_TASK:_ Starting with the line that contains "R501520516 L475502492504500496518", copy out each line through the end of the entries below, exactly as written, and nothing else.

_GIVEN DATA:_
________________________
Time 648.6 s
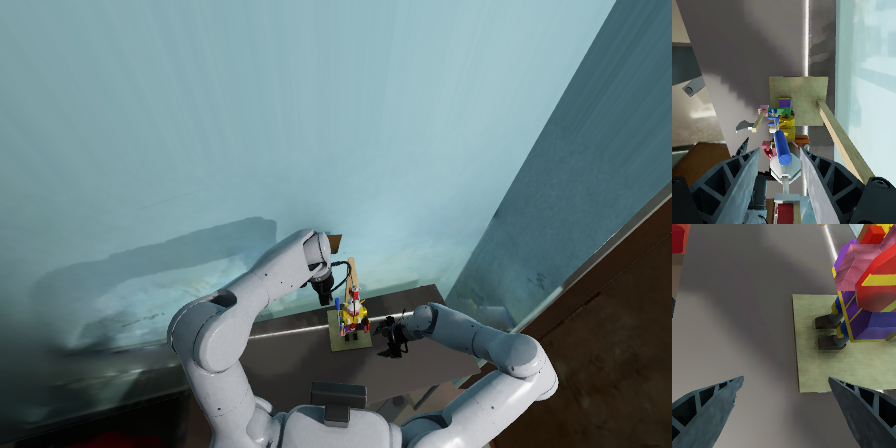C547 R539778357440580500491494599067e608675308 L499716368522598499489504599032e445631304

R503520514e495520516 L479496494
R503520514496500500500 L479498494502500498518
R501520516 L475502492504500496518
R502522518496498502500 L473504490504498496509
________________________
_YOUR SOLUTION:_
R501520516 L475502492504500496518
R502522518496498502500 L473504490504498496509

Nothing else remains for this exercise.